Priority date: 2003-02-13
Filing date: 2003-02-13
Publication date: 2004-08-19

Abstract

A method is provided for prototyping, testing, stimulating and verifying software embedded in a microprocessor without modifications to the underlying source code. The method includes: presenting an software program having a plurality of machine instructions of a finite number of fixed lengths in an executable form; searching through the machine instructions of the executable and finding at least one appropriate instruction to replace; and defining a replacement instruction for identified machine instructions in the software program; and replacing identified machine instructions in the executable form of the software program with the replacement instruction. The replacement instruction may be further defined as a branch instruction that references an address outside an address space for the software program.

Description

FIELD OF THE INVENTION

The present invention relates generally to prototyping application software and, more particularly, to a technique for prototype software to be executed in conjunction with traditional embedded software in a microprocessor without modifications to the underlying software source code.

BACKGROUND OF THE INVENTION

In modern automotive electronic control units, there exist a number of embedded control algorithms that control different aspects of the vehicle. For instance, there may be an algorithm that controls the amount of fuel injected into the cylinders and a different control algorithm that is responsible for shifting gears in the transmission. Traditionally, if changes needed to be made to an algorithm, a controls engineer would specify the modifications to the algorithm and then give the specification to a software engineer who would write prototype software in accordance with the specification. The control engineer would then test the new algorithm. This process may need to be repeated numerous times before the algorithm is finalized.

More recently, rapid prototyping methods have been used to develop and/or modify control algorithms. Rapid prototyping is a technique of replacing a calculation or feature of a control algorithm that is embedded in the software with a modified calculation or feature that runs at a different location in the processor or on an external processor. A necessary condition of this approach was to write “hooks” into the base software residing in the electronic control unit. In other words, this approach requires at least some modifications to the underlying source code. Therefore, it is desirable to provide a technique for prototype software embedded in a microprocessor without modifications to the underlying source code.

During the process of developing an embedded control system, it is often necessary to test and verify that the software running in the embedded system meets required specifications. This process of testing and verification traditionally takes several forms including testing the embedded system in the physical environment for which it is intended. Another common form of testing and verification is to connect the embedded controller to a hardware simulator. The hardware simulator stimulates the physical inputs of the controller and monitors the controller's output for correctness in accordance with the specification.

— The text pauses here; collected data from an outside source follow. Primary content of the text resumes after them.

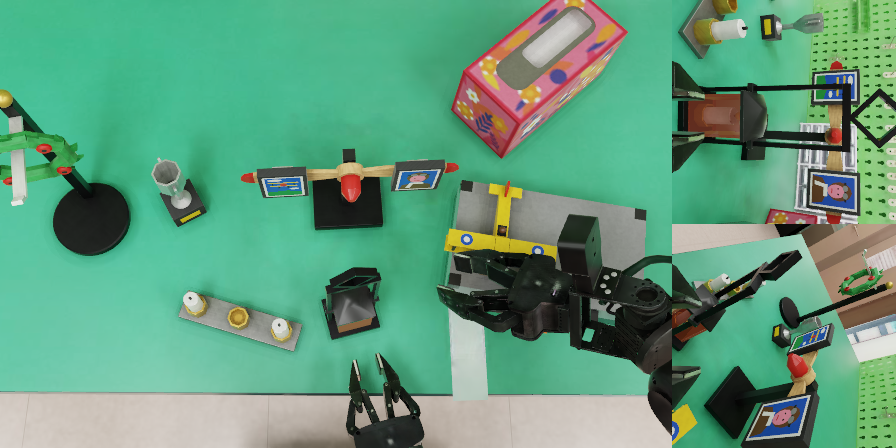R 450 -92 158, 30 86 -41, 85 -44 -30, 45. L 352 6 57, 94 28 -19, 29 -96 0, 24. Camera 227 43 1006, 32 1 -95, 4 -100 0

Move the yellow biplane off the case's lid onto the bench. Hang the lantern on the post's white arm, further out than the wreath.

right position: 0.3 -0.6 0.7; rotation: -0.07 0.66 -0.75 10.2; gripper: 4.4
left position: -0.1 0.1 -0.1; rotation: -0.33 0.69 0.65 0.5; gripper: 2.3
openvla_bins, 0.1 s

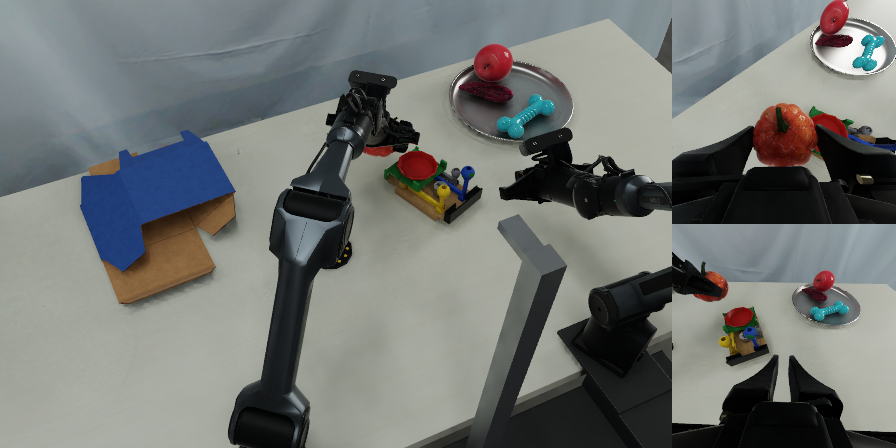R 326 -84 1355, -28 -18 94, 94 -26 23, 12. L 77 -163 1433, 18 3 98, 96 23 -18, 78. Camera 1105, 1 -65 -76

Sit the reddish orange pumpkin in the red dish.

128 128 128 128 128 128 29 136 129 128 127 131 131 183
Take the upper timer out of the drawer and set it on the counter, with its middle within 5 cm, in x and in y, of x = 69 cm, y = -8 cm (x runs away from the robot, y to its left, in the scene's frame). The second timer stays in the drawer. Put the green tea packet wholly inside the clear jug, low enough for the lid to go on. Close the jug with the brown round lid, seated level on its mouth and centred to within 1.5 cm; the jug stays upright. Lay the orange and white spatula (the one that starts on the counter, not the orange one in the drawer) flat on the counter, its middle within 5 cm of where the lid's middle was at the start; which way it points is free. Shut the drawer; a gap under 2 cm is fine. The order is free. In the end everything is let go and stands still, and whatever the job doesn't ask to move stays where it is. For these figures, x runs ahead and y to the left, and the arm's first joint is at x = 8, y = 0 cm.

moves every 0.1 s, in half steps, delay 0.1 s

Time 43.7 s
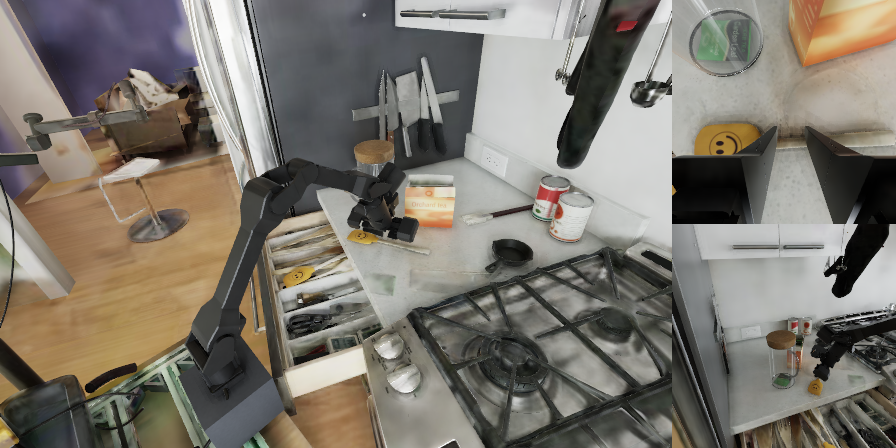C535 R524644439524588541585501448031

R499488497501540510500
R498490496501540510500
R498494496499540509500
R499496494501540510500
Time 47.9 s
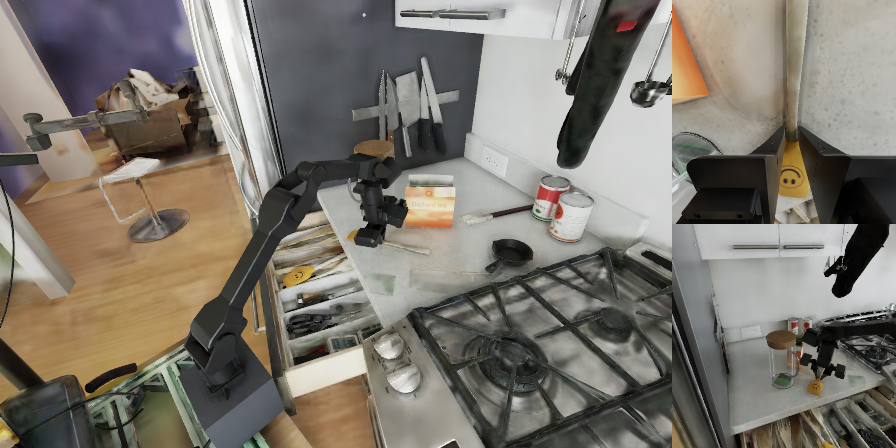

Therefore, it is also desirable to provide a technique for simulating an embedded controller and the algorithms in the embedded controller without the need to provide physical stimulation to the embedded controller.

SUMMARY OF THE INVENTION

In accordance with the present invention, a method is provided for prototyping software embedded in a microprocessor without modifications to the underlying source code. The method includes: presenting an software program having a plurality of machine instructions of a finite quantity of fixed lengths in an executable form; defining a replacement instruction for at least one of the machine instructions in the software program; and replacing identified machine instructions in the executable form of the software program with the replacement instruction. In one aspect of the present invention, the replacement instruction is further defined as a branch instruction that references an address outside an address space for the software program.

For a more complete understanding of the invention, its objects and advantages, reference may be had to the following specification and to the accompanying drawings.

BRIEF DESCRIPTION OF THE DRAWINGS

FIG. 1 is a diagram depicting an exemplary software prototyping environment; [0008]
FIG. 2 is a flowchart illustrating a method for prototyping software embedded in a microprocessor without modifications to the underlying source code in accordance with the present invention; [0009]
FIG. 3A is a diagram illustrating an unmodified program memory image for a target software program embedded in a microprocessor; [0010]
FIG. 3B is a diagram illustrating a program memory image modified in accordance with the present invention; [0011]
FIGS. 4A and 4B are flowcharts illustrating exemplary embodiments of relocation code in accordance with the present invention; and [0012]
FIG. 5 is a diagram depicting an exemplary embodiment of a prototyping tool that is configured to support the present invention.[0013]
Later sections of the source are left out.